Прежде чем озадаченный старшина успел что-то сказать, девушка исчезла среди громыхающих повозок и конского ржания. Развернув свиток, старшина увидел искусно вычерченную схему старых катакомб – но не Вышеградских, а под самим Пражским Градом. На полях убористым почерком было выведено по-русски: «Она не единственная. Ищите там, где спит Король-алхимик».
Нефедов медленно свернул пергамент и спрятал за пазухой. Кто эта девушка? От кого послание? Вопросов стало только больше, и разбираться с ними придется. Но – потом.
Рядом, на носилках, тихо дышала Элишка. За три дня в госпитале она почти оправилась, но слабость все еще ее не отпускала. Отправиться в Советский Союз она согласилась только вместе с Охотниками, как ее ни уговаривали врачи.
Рука девушки приподнялась, ее пальцы тронули старшину за колено. Нефедов нагнулся. Его лицо, жесткое и грубоватое, будто бы вырезанное из камня талантливым, но небрежным скульптором, смягчилось.

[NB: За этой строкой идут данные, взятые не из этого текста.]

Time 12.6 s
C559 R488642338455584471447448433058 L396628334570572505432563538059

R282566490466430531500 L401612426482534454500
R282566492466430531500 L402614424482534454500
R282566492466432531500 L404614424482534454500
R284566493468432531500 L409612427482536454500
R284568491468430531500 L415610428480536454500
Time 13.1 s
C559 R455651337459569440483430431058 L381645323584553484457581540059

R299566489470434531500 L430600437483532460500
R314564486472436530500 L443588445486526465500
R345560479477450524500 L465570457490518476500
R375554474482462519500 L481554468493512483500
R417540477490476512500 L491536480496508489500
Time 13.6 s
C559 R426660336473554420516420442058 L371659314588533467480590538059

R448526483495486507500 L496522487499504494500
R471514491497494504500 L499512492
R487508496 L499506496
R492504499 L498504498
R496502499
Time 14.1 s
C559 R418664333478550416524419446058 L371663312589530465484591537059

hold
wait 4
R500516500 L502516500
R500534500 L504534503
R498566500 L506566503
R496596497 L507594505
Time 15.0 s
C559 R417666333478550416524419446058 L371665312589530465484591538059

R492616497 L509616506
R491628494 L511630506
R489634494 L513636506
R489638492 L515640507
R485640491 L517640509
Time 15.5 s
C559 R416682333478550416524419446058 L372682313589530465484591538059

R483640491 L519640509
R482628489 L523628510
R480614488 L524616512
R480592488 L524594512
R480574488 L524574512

– Все будет хорошо, – сказал он, и его голос прозвучал непривычно мягко, почти ласково. – У нас тебя вылечат, на ноги поставят, даже не сомневайся. Там спецы что надо.

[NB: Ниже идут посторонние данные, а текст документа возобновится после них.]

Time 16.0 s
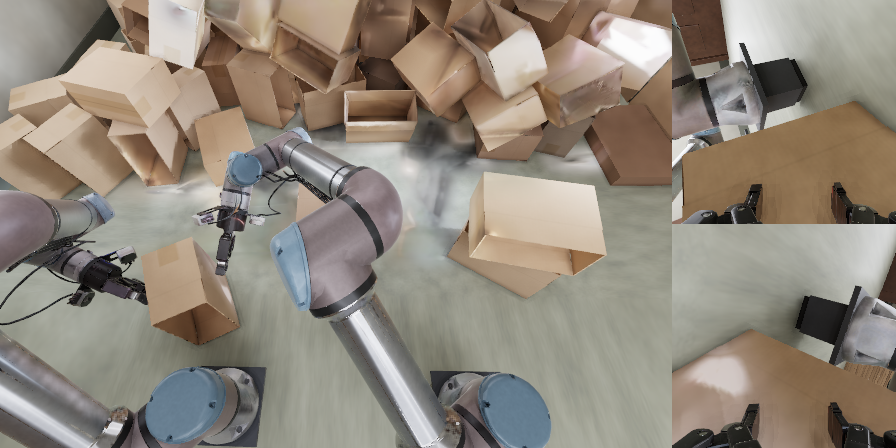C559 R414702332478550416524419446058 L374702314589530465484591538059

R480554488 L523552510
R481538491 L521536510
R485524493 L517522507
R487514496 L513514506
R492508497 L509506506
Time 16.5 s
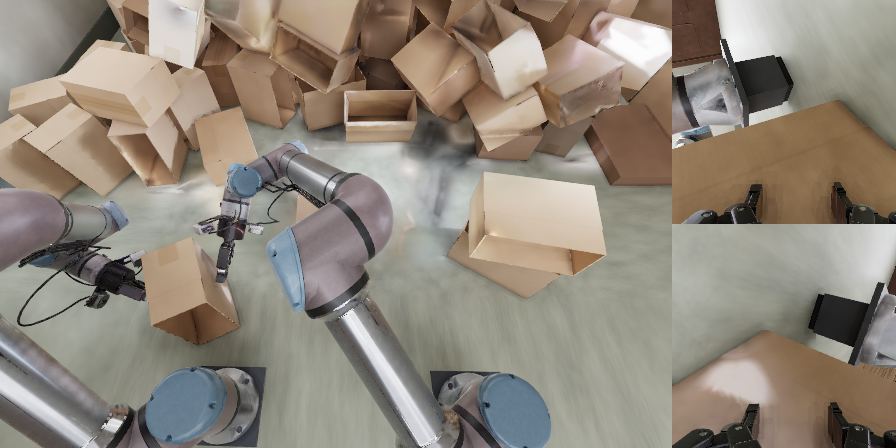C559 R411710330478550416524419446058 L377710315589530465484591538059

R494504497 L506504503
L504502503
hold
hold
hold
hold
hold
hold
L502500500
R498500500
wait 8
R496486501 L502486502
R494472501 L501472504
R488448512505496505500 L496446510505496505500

Элишка слабо улыбнулась, ее глаза блестели в сумраке.
– Вы потом... найдете меня? Мы встретимся? Ну, пообещайте же… – прошептала девушка еле слышно, детски-беззащитно.
Нефедов помолчал, глядя в ее серьезные, очень взрослые глаза. Потом кивнул.
– Обещаю, – сказал он.
Элишка кивнула и снова закрыла глаза.
Нефедов повернулся и через маленькое окошко заглянул в кабину, глядя на то, как впереди под колеса стелется дорога. Где-то там, на востоке, ждали новые тени. Командир Особого взвода был готов к этому, и ему нечего было терять. Кроме такого хрупкого и такого странного обещания.
–––––––––
* Утопенцы – маринованные шпикачки, традиционная чешская закуска к пиву.